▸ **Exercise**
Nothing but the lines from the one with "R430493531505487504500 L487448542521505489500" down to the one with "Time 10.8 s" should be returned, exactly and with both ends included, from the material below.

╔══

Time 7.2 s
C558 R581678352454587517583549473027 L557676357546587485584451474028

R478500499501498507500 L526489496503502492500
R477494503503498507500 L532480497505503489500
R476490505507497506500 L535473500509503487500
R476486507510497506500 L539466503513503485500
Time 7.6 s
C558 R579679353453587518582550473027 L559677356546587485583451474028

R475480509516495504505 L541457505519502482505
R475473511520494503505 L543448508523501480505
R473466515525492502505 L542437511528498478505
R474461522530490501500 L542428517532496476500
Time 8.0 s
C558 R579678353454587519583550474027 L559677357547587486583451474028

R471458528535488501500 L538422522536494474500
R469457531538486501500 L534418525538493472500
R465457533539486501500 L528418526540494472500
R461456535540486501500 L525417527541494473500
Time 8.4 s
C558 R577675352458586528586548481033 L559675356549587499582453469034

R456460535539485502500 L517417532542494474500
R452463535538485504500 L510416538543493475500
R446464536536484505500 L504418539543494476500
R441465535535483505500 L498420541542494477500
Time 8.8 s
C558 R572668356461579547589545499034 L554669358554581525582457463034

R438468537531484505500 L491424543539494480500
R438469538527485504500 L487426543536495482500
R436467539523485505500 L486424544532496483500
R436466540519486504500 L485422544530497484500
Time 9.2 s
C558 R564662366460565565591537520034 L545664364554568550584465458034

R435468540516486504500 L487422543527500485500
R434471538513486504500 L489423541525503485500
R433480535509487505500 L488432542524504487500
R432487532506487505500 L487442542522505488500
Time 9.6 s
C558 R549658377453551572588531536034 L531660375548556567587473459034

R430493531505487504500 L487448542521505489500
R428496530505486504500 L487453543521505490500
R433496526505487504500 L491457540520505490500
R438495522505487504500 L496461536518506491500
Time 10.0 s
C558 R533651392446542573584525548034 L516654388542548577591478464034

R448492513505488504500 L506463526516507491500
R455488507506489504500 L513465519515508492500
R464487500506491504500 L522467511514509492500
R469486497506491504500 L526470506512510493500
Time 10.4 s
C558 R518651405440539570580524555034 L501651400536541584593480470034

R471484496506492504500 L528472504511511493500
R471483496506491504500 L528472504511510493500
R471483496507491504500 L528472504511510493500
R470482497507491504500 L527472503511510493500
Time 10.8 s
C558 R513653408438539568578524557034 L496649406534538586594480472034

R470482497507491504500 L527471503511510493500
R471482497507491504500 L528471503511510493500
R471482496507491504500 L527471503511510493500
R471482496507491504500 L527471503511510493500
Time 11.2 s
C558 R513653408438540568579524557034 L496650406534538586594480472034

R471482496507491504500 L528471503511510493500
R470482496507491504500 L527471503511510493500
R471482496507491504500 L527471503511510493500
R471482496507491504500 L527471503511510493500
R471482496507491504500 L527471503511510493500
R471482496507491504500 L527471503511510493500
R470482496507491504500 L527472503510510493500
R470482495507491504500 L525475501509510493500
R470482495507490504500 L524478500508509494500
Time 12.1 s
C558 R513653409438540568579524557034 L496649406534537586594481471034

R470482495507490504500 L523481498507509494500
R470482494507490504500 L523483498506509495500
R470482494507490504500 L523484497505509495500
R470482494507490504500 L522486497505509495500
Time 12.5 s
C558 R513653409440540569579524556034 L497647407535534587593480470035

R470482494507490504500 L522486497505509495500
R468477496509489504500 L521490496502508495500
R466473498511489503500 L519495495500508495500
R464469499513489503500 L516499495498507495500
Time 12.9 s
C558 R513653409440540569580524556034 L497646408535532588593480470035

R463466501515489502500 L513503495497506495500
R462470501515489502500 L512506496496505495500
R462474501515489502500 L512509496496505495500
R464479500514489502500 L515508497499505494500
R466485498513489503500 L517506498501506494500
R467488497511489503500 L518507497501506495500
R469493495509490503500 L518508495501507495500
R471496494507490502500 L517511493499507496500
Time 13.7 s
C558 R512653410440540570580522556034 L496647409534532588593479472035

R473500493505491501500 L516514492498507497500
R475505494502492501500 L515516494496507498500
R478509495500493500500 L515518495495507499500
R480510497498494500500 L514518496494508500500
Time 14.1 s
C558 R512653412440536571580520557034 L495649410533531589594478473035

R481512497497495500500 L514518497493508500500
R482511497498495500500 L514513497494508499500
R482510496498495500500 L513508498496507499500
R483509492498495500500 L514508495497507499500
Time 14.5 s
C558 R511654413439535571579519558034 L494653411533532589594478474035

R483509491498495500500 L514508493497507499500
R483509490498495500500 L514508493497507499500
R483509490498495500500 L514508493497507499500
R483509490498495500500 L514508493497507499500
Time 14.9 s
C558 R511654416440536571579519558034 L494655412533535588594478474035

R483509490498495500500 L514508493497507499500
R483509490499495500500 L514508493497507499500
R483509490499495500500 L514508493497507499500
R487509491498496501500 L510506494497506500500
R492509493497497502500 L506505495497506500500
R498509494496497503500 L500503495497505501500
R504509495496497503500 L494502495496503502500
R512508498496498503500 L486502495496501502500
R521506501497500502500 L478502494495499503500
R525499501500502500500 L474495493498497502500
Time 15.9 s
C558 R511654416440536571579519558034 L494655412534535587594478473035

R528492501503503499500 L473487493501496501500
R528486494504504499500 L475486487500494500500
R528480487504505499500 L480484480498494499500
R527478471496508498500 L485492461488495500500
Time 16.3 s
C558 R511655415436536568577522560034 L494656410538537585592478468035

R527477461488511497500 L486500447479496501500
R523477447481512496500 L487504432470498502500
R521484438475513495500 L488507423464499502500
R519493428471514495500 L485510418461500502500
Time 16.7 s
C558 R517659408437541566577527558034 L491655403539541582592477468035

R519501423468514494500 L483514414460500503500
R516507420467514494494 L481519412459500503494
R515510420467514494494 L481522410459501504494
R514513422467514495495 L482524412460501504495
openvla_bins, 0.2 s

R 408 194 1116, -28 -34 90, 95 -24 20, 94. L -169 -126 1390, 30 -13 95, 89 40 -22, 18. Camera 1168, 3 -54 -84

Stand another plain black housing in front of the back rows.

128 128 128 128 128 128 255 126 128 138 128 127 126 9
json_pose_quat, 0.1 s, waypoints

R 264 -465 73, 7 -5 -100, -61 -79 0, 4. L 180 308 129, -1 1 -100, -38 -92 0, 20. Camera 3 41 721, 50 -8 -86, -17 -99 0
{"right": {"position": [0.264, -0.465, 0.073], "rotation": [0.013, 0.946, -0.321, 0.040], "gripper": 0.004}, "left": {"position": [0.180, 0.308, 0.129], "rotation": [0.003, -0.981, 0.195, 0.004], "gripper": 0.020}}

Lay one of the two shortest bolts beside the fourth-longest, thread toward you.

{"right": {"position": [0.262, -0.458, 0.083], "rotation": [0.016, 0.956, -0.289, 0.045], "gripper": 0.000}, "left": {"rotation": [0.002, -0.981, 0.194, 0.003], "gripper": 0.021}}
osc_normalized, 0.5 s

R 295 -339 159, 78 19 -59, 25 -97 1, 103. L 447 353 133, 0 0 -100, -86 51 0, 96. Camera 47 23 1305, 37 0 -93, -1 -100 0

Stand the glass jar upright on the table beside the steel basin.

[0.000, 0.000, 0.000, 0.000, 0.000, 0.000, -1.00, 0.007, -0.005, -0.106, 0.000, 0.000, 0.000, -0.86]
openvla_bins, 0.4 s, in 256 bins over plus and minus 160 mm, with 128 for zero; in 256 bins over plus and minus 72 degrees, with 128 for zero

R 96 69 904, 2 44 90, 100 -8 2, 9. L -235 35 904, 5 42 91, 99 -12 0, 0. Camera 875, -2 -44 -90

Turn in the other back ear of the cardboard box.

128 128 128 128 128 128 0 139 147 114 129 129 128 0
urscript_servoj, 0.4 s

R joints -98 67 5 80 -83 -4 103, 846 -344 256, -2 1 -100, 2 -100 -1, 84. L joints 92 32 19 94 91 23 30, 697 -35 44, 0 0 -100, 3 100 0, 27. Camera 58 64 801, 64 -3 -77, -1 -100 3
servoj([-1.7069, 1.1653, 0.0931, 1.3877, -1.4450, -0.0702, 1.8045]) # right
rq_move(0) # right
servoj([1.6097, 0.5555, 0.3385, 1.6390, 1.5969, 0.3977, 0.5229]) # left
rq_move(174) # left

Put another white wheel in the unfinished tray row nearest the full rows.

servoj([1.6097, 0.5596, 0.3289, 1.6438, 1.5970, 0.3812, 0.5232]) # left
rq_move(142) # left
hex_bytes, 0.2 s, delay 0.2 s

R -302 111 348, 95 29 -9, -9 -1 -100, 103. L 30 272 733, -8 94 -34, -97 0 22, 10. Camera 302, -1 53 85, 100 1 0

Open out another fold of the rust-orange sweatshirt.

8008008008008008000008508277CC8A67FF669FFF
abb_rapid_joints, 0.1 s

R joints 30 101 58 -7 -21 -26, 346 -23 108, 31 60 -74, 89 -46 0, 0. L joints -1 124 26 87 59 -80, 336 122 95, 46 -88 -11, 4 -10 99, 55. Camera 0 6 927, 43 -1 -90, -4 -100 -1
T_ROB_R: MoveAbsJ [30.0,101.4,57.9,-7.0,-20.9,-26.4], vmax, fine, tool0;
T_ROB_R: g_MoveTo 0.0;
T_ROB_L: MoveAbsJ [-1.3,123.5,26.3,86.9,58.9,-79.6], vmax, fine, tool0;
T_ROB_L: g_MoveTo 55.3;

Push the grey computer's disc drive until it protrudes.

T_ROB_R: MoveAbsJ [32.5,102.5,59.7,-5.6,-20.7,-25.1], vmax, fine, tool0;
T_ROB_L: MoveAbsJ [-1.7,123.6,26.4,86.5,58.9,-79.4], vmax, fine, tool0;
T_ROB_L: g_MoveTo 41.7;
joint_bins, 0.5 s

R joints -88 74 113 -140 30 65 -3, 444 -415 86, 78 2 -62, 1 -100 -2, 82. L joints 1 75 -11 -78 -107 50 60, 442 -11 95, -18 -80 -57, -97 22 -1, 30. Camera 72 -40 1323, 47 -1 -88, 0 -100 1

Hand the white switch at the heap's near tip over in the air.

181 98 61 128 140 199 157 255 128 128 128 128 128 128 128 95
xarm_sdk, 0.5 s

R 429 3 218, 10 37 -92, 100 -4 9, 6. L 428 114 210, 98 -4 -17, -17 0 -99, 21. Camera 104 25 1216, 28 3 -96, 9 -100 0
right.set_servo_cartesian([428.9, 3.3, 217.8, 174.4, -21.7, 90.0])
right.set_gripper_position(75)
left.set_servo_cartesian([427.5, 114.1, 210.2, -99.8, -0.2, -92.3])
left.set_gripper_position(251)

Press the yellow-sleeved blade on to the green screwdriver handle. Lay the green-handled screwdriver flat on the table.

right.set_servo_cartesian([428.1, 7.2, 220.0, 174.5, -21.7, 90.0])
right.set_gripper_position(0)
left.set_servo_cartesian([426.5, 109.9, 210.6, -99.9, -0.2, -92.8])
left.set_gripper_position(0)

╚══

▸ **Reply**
R430493531505487504500 L487448542521505489500
R428496530505486504500 L487453543521505490500
R433496526505487504500 L491457540520505490500
R438495522505487504500 L496461536518506491500
Time 10.0 s
C558 R533651392446542573584525548034 L516654388542548577591478464034

R448492513505488504500 L506463526516507491500
R455488507506489504500 L513465519515508492500
R464487500506491504500 L522467511514509492500
R469486497506491504500 L526470506512510493500
Time 10.4 s
C558 R518651405440539570580524555034 L501651400536541584593480470034

R471484496506492504500 L528472504511511493500
R471483496506491504500 L528472504511510493500
R471483496507491504500 L528472504511510493500
R470482497507491504500 L527472503511510493500
Time 10.8 s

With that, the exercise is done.